Bold action needed to tackle ageing society challenges

A new report from the International Longevity Centre outlines bold new ideas that could be embraced so that the UK can benefit more from our greater longevity after years of inaction.

Woman caring for elderly relative


A new report calls for bold action to capitalise on our greater longevity after years of procrastination and for a Parliamentary Demographic Change Select Committee to be set up to audit the government’s progress.

The report, One hundred not out: A route map for long lives, published today by the International Longevity Centre UK (ILC), also calls for the appointment of a cross-governmental inter-ministerial group focused on future generations, led by a cabinet minister, that reports regularly to Parliament. Its remit would be “to consider demographic change, the implications of technological change and environmental sustainability, over a long-term horizon”.

It highlights how society and Government need to rethink and invest more in public policies to ensure a more equitable and healthier lifetime, given life expectancy which was growing for many years has been stalling since 2013 amid growing social inequality.

The report says what is needed is action to promote the benefits of longer lives, to address ageism and to focus on prevention of ill health and poverty throughout people’s lives. It states that “too little modelling of the costs of ageing considers how an increasingly economically active older population could add to economic growth rather than take away from it”.

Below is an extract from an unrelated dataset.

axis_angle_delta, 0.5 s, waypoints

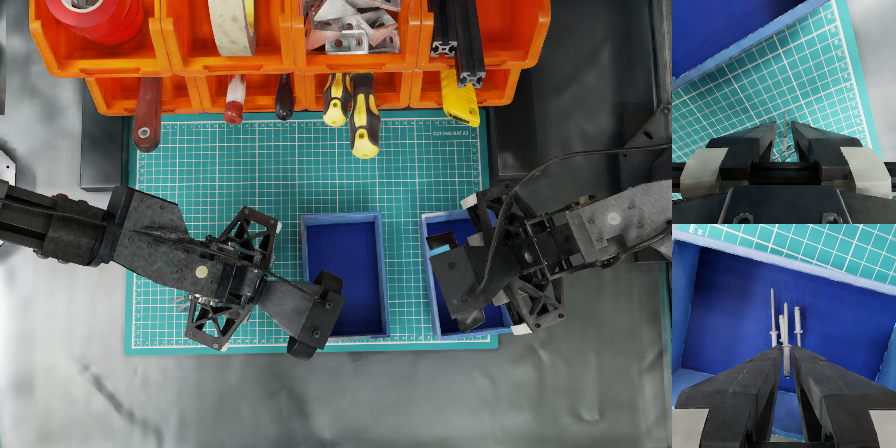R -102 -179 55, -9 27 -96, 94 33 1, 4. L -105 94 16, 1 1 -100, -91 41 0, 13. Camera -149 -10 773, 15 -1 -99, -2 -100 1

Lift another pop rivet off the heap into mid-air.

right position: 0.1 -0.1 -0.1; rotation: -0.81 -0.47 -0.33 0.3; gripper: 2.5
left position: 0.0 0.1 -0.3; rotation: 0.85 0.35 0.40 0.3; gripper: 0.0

It sets out wide-ranging ideas for improving health, tackling poverty, building community infrastructure and helping people build relationships and have fun throughout their lives. Among the issues it tackles is work. It cites new research that almost one in ten people (9.54%) aged between 50 and the State Pension Age left work involuntarily in 2023.

It says: “The state pension age is still set significantly higher than healthy life expectancy in many parts of the country, and workplaces aren’t adequately adapted to health needs. And wide health inequalities persist.”

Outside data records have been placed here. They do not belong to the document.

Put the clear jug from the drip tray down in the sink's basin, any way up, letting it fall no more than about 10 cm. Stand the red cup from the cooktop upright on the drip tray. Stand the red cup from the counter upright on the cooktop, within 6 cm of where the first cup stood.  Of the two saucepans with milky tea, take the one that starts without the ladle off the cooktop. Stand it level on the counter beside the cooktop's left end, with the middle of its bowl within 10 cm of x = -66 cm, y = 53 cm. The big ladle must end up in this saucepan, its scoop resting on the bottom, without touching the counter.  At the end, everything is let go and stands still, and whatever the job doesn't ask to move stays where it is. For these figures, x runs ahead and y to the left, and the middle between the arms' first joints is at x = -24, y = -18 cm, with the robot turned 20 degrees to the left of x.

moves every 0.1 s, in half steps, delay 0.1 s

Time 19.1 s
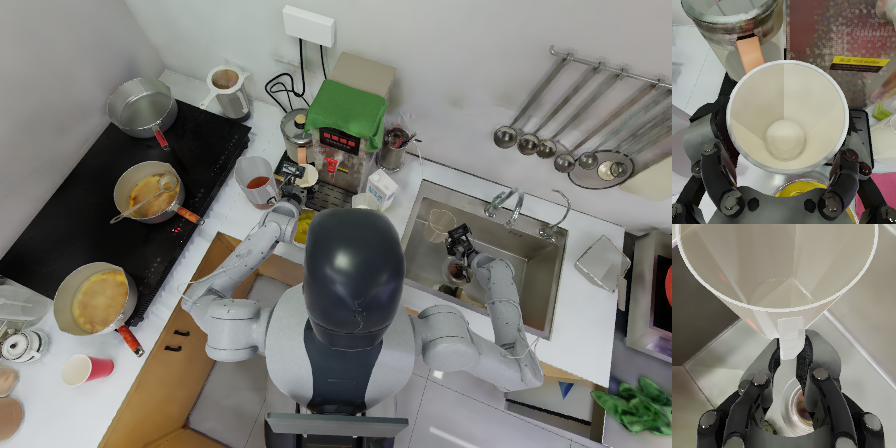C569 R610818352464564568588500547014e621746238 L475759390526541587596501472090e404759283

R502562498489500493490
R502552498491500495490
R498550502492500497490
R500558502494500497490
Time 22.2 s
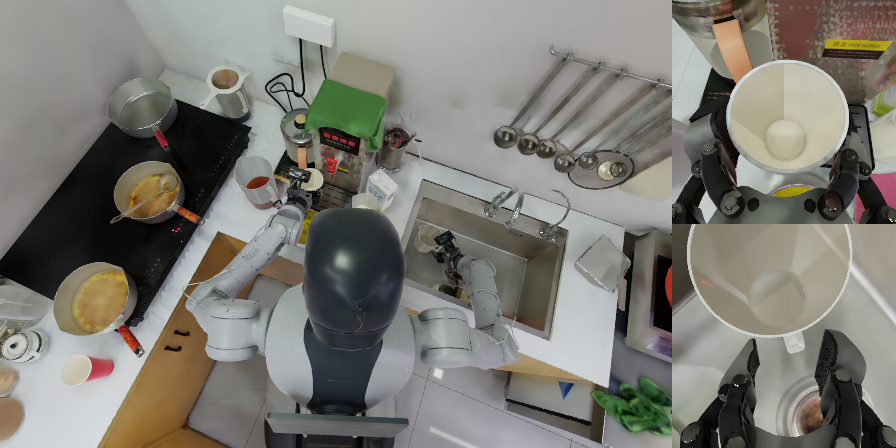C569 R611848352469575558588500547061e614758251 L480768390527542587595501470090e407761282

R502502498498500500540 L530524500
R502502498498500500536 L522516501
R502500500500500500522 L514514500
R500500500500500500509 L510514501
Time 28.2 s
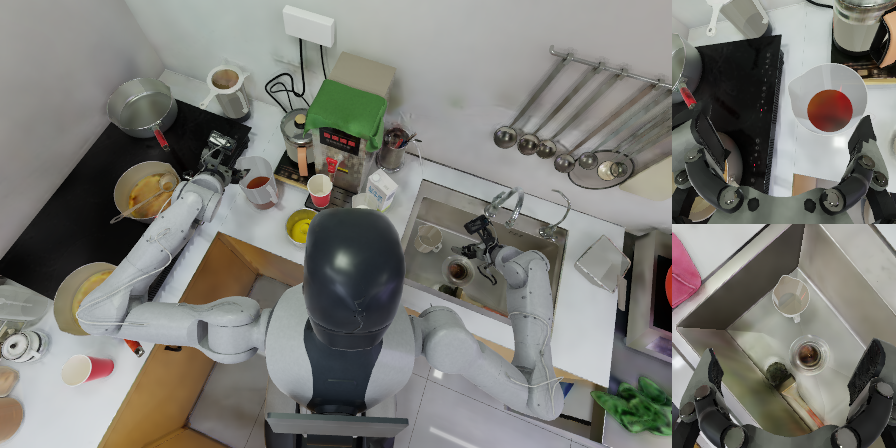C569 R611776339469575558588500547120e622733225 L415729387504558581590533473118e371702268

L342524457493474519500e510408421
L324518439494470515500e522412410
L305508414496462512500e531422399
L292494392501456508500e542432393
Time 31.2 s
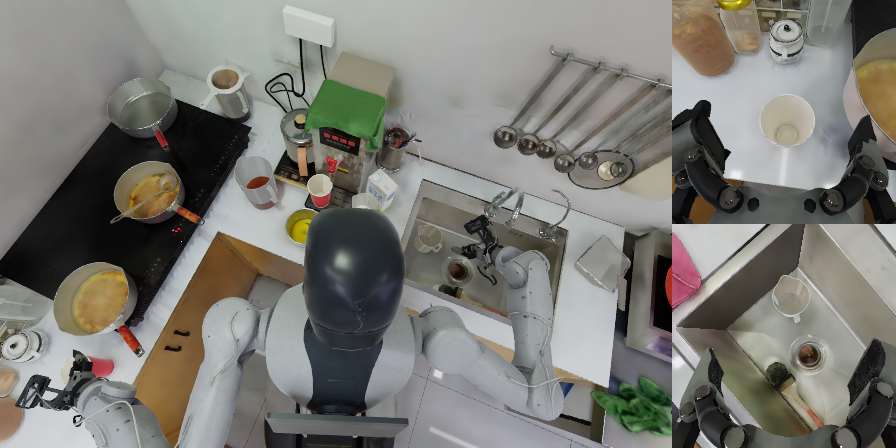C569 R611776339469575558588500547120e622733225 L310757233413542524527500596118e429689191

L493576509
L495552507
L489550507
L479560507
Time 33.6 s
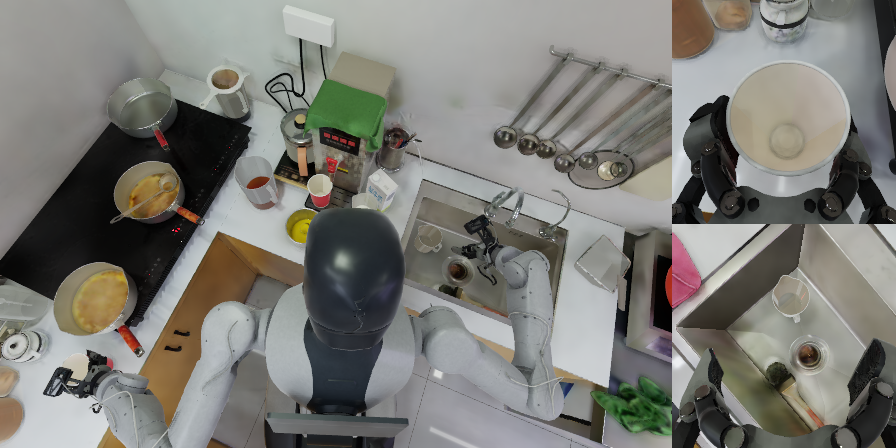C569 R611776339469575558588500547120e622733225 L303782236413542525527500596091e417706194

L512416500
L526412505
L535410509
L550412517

Measures to address this include:

  • Providing funding for employees of all ages to pursue age discrimination claims through the courts
  • Using business rate relief and tax incentives to support the development of co-working hubs and community spaces based within communities
  • Requiring all jobs to be ‘flexible by default’ and encouraging employers to look at reducing hours/4-day weeks
  • Developing Occupational Health Hubs alongside JobCentre Plus
  • Ensuring all workers have access to Midlife MOTs
  • Creating a new scheme to encourage workplace savings; an escalator on auto-enrolment minimum contributions and new ways for self-employed people to save

Other broader measures to promote health include:

  • Ensuring that at least 6% of health spending goes towards preventative activity while embracing the ‘nanny state’ with new measures to curb unhealthy behaviour
  • Opening an innovation fund – the Healthy Ageing Challenge 2.0 – with a focus on developing and scaling new ideas to improve health, adapt workplaces and tackle isolation and loneliness.
  • Creating a new Duke of Edinburgh Award offering fun, fitness, skills development alongside social action for people of all ages
  • Developing new multigenerational community hubs building on the best of Sure Start Centres, community hubs and neighbourhood networks.

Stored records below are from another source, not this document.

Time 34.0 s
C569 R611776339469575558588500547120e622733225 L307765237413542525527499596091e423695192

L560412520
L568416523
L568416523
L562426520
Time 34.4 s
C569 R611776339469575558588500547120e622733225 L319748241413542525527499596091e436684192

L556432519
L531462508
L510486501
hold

The report also proposes some “bold ideas” for more ambitious changes. These include setting up citizens’ panels with the power to make proposals directly to Parliament; developing a new ‘Lifetime Work Standard’, guaranteeing flexible working arrangements, support for carers and access to training and occupational health; and providing financial incentives for physical activity.

David Sinclair, ILC’s Chief Executive, said: “Over a decade ago, a House of Lords cross-party committee warned that we weren’t ready for our ageing future. We still aren’t. Today we also need to consider the growing challenges around long-term environmental sustainability and the implications of technological changes alongside the way we approach human longevity.

“The opportunities for long lives are enormous, but politicians have not been honest enough about the trade-offs we’ll have to make now to reap the rewards of long lives in the decades to come.

“We need an honest debate about how we want to carve up our long lives to deliver the things we want and need – to work, to contribute, to learn, to love, to have fun and to care and be cared for. Getting the balance right will mean doing things differently. We need high-level, cross-governmental work on demographic change. We need to recognise that we might need the state to intervene more in some areas, but we’re also going to have to ask individuals to take more opportunity and even risk in others.”